La sanidad privada es un negocio, serás bienvenido siempre y cuando seas rentable, es decir, estés medianamente sano o tengas algún problema de salud ocasional y fácilmente solucionable, pero abstente si tienes un enfermedad crónica, que precise de tratamientos complicados y/o caros y de un seguimiento estrecho, a menos que puedas pagarlo directamente de tu bolsillo, sin tener como intermediario a una compañía de seguros (a menos que tengas una prima desorbitada que cubra cualquier cosa).
La accesibilidad, la inmediatez, saltarse listas de espera, la apariencia externa, la libre elección del profesional… son algunas de las bondades que ofertan los seguros de salud. En los anuncios aseguran preocuparse por tu bienestar y estar comprometidos con tu salud, pero sin mostrar la letra pequeña.
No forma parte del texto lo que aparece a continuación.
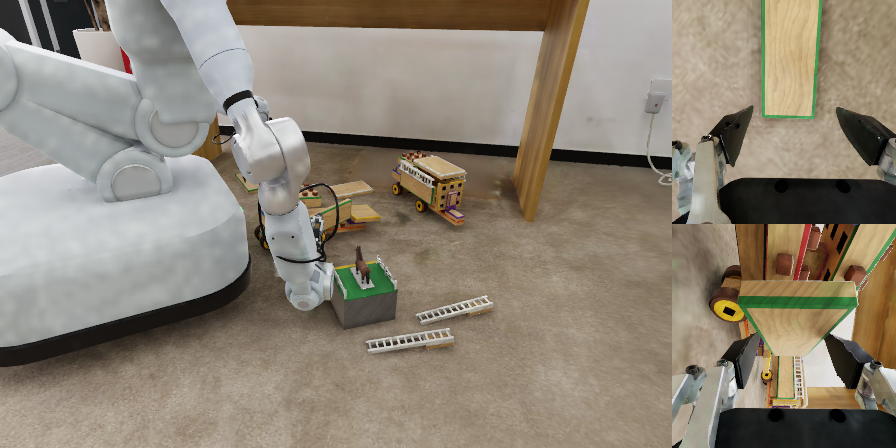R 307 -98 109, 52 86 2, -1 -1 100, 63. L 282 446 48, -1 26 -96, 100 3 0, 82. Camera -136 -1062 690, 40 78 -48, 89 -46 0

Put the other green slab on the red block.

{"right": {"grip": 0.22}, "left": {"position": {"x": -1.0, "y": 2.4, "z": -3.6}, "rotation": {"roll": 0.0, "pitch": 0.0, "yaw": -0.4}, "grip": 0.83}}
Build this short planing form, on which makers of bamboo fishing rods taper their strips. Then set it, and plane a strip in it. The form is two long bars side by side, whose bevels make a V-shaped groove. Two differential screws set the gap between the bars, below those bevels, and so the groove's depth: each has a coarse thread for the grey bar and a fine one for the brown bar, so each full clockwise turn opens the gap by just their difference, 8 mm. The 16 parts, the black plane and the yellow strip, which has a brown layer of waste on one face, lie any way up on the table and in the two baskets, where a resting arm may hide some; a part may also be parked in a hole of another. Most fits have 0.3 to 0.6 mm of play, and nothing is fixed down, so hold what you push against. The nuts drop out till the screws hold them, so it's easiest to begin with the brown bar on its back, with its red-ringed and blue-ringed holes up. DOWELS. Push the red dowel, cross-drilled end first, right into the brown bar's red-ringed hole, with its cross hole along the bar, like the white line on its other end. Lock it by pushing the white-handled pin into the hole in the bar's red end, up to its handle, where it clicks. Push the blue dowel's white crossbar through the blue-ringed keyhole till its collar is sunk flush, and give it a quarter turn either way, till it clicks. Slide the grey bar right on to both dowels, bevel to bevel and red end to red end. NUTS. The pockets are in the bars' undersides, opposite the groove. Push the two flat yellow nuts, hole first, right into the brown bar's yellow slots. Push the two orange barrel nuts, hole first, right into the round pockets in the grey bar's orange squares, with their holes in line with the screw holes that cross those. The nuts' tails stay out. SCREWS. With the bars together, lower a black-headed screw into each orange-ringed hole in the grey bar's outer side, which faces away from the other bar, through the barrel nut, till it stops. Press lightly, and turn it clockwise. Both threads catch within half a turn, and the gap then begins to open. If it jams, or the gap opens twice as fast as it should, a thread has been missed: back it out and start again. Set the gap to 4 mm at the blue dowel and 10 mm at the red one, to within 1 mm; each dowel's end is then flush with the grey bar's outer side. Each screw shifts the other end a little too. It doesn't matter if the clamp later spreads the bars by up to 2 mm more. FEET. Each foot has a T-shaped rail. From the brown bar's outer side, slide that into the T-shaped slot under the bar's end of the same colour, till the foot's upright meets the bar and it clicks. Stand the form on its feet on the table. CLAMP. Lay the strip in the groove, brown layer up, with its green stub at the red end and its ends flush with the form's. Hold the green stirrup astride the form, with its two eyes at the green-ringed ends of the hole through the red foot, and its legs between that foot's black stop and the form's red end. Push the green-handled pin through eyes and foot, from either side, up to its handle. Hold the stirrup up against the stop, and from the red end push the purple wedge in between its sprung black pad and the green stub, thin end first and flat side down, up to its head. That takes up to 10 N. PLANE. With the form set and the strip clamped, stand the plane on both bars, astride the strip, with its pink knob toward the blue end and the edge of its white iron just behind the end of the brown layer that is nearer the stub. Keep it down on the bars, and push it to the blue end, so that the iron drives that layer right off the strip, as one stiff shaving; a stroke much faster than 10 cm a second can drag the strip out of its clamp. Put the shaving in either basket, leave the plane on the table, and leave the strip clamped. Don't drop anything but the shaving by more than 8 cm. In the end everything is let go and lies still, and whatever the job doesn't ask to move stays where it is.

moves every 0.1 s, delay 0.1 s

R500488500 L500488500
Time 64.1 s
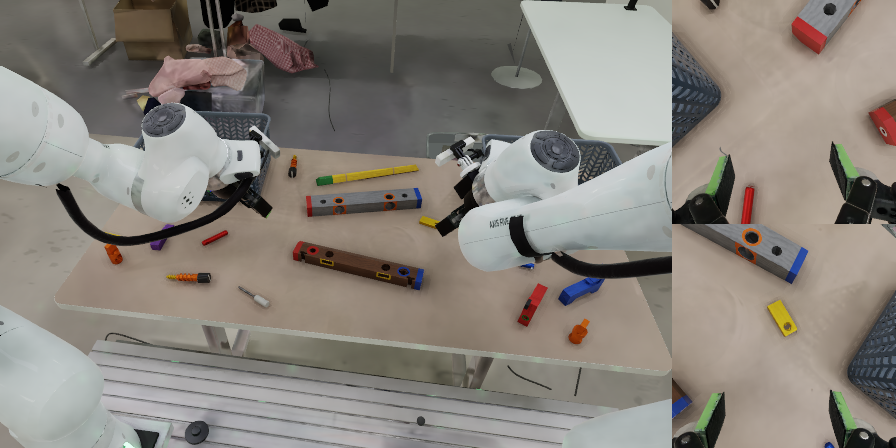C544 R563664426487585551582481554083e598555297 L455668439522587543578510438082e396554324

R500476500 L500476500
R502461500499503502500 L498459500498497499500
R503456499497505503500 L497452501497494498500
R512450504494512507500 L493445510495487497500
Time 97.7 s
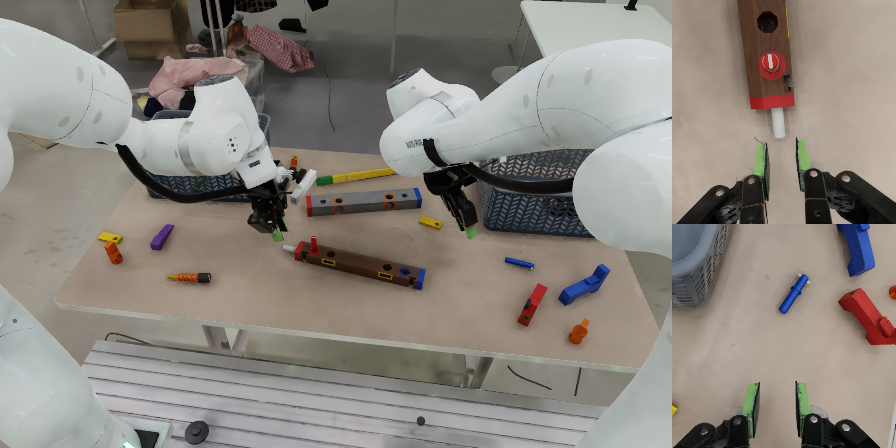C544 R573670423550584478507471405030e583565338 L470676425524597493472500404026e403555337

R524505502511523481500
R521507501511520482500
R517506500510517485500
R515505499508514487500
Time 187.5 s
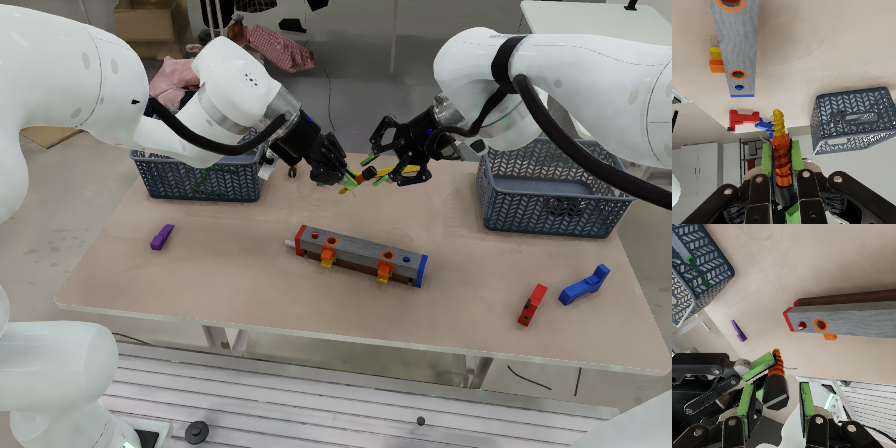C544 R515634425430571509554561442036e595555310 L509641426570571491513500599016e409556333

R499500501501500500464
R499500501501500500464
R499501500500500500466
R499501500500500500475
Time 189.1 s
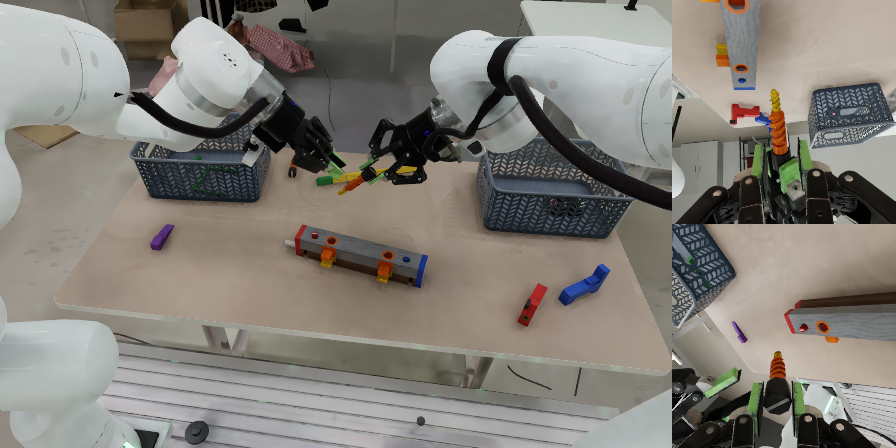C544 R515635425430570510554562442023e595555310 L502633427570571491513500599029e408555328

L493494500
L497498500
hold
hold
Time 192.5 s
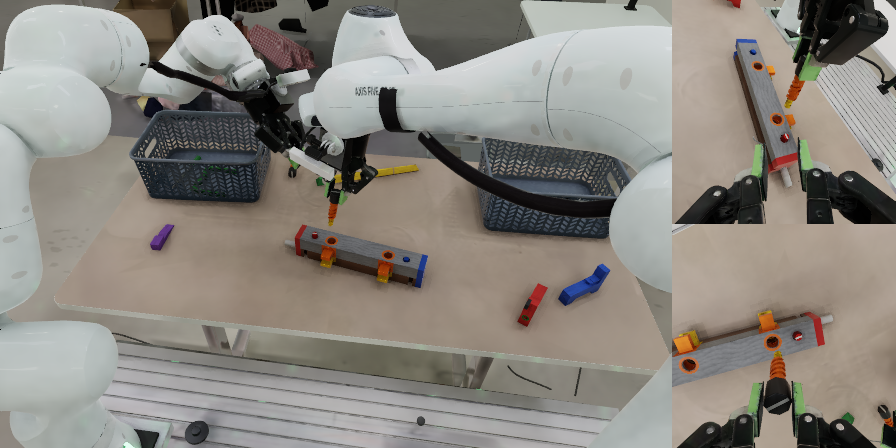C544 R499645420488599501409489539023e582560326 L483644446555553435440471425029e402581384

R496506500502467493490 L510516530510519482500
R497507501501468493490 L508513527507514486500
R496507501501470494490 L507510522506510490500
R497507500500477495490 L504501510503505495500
Y no es difícil pensar que en el momento en el que les vayas a suponer más gasto que beneficio dejas de interesarles como cliente. No son hermanitas de la caridad y no han venido a gastar sus beneficios en las personas más desfavorecidas. Son grandes empresas con muchos beneficios, que vienen a satisfacer una demanda que difícilmente puede soportar la sanidad pública, con muchas limitaciones, eso sí (que la mayoría no son visibles al ojo del usurario hasta que les toca la china), locos por pillar contratos de externalización de pruebas de la pública, mejor pagadas para ellos que para profesionales de la propia sanidad pública (diferentes presupuestos, de diferentes cajones: un derroche).
Trabajé en la privada el tiempo suficiente para ver como ellos no van a perder (aunque para saber eso no hace falta trabajar con ellos).
Fui autónoma para poder ejercer en ella y tuve que renunciar al concepto de pago por exclusividad. Pagué el alquiler de la consulta de mala muerte que se alojaba en sus instalaciones dos tardes en semana. Sufrí los precios ajustados que me pagaban por paciente, la mitad si era una revisión y nada si al paciente había que revisarlo en menos de un mes o por tercera vez. Esos pacientes que más te necesitaban, con hepatopatías crónicas, enfermedad inflamatoria intestinal, y otras cronicidades que requerían de un seguimiento estrecho, tenías que verlos por amor al arte. Si precisaban de tratamientos caros, o demasiadas visitas a urgencias, o estancias en la planta del hospital… les invitaban amablemente a que se cambiaran a la seguridad social en caso de que fueran mutualistas, o la renovación de la póliza de seguros se volvía impagable en la próxima renovación, abocándolos al mismo resultado.
Estos pacientes, muchos de ellos mayores (que es cuando se empiezan a acumular desperfectos, achaques, y enfermedades en general), se veían obligados a cambiar de médicos, de centros, de rutina… era como echarlos de su casa, perfectamente conocida, dejándolos desamparados, a las puertas de una casa mayor, con más recursos pero más inaccesible.
Por eso, cuando me preguntan sanidad pública o privada, les devuelvo otra pregunta ¿para qué?. Si eres joven y tus consultas son eventuales por problemas de salud sencillos, y tu prioridad es la accesibilidad a un determinado profesional (eso sí, que esté en el cuadro médico de esa compañía) y un entorno agradable: privada. Problemas de salud complejos que requieran de tratamientos complicados y/o seguimiento estrecho y/o multidisciplinar: pública.
Esto es solo a grandes rasgos y en ciudades pequeñas (desconozco como funcionan los hospitales privados mastodónticos de las grandes ciudades).
Está claro que hay muchas particularidades que pueden influir en esta elección, que no todo es blanco o negro, y que también dependerá del tamaño de nuestra cartera.